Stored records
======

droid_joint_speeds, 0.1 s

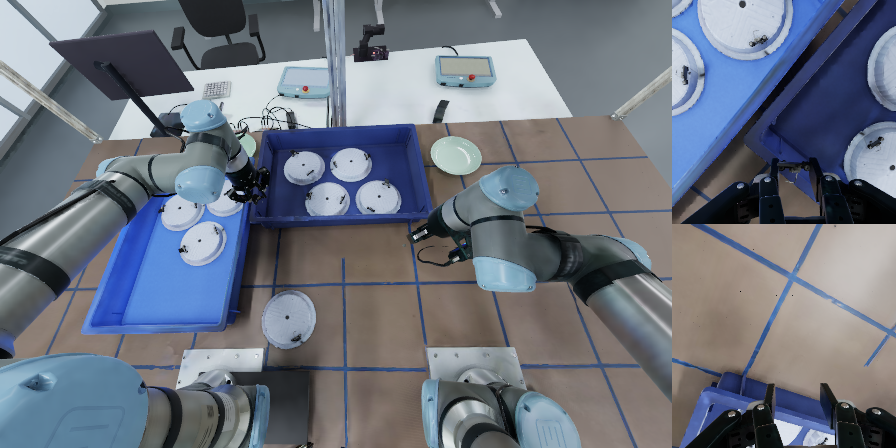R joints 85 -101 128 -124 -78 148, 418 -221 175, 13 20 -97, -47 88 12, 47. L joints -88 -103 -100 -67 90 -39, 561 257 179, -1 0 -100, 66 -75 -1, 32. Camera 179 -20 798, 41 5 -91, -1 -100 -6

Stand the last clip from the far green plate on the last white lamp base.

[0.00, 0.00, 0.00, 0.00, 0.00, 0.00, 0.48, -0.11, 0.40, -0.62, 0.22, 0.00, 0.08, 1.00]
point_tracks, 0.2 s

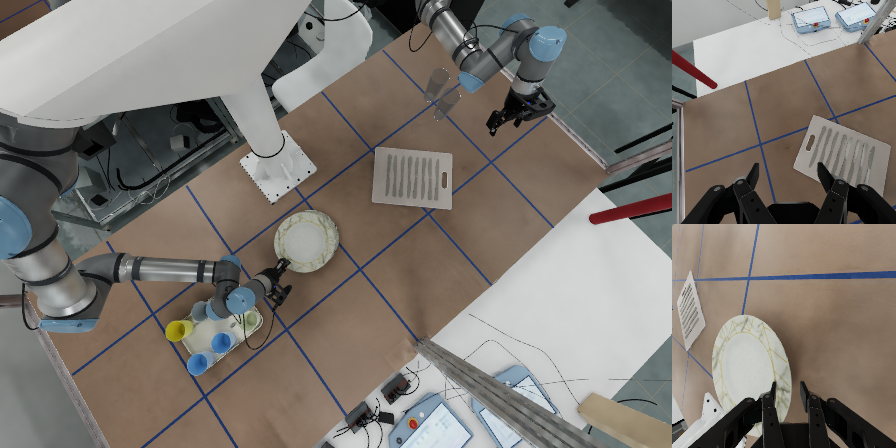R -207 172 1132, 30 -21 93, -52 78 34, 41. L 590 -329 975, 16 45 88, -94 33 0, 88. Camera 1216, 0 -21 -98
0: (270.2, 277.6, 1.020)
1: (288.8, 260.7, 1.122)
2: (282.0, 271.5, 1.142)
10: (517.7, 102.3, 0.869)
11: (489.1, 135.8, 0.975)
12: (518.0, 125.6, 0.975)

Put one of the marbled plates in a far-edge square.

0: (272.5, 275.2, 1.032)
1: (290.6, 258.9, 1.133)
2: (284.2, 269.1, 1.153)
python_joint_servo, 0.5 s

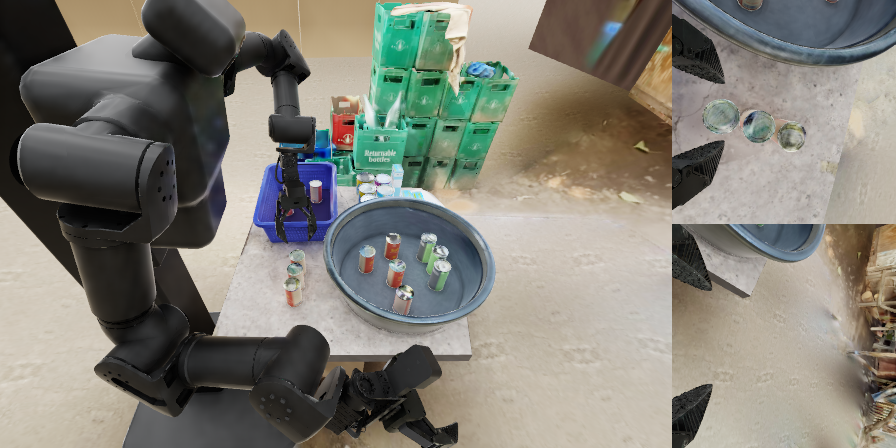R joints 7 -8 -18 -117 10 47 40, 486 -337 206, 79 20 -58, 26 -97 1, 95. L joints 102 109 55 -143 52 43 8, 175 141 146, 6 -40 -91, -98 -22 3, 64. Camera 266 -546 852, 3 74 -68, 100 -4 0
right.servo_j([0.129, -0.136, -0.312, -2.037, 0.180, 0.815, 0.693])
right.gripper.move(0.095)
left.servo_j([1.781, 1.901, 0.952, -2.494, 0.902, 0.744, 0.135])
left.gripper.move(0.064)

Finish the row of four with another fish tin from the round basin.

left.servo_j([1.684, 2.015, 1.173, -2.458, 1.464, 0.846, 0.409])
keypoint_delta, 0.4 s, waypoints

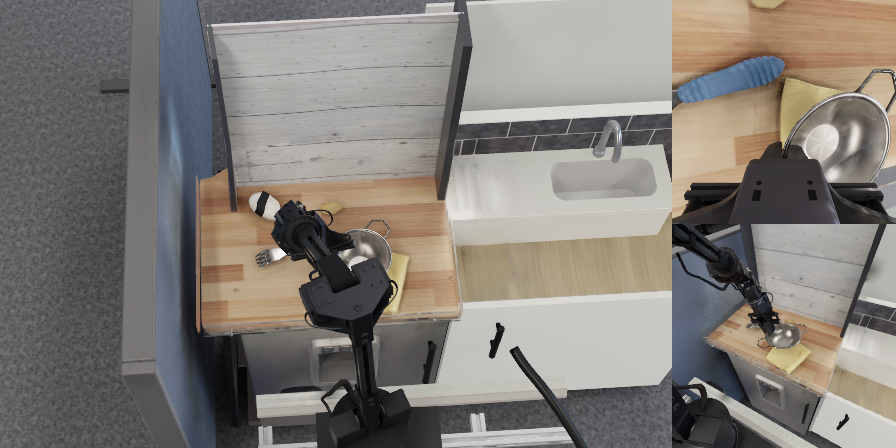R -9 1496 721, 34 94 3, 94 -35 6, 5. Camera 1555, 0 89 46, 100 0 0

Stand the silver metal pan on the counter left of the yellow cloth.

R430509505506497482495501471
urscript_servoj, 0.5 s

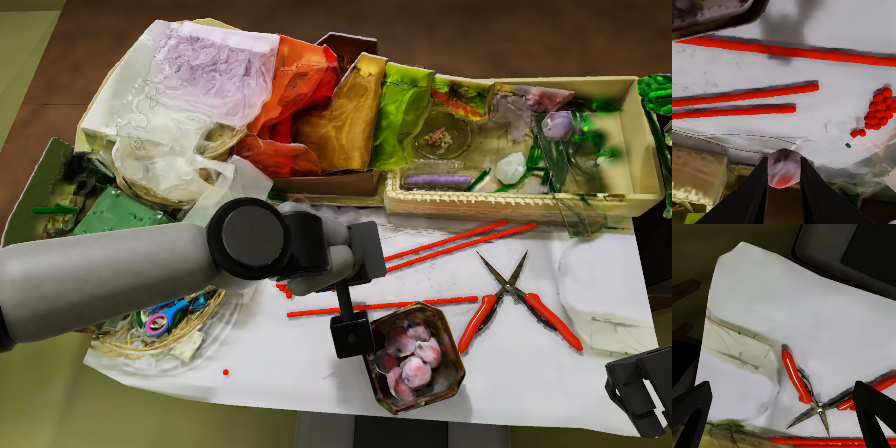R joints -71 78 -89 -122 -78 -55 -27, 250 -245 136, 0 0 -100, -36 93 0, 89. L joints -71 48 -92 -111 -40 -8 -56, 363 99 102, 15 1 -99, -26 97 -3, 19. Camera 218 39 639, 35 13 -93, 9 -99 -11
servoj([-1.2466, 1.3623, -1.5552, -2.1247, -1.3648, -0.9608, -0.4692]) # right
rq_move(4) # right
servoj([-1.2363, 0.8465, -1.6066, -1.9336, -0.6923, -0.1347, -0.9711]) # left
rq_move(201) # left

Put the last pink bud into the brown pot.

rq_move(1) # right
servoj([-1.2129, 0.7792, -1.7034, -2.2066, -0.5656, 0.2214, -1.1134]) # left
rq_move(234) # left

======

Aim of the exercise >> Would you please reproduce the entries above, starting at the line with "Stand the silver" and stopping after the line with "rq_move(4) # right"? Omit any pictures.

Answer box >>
Stand the silver metal pan on the counter left of the yellow cloth.

R430509505506497482495501471
urscript_servoj, 0.5 s

R joints -71 78 -89 -122 -78 -55 -27, 250 -245 136, 0 0 -100, -36 93 0, 89. L joints -71 48 -92 -111 -40 -8 -56, 363 99 102, 15 1 -99, -26 97 -3, 19. Camera 218 39 639, 35 13 -93, 9 -99 -11
servoj([-1.2466, 1.3623, -1.5552, -2.1247, -1.3648, -0.9608, -0.4692]) # right
rq_move(4) # right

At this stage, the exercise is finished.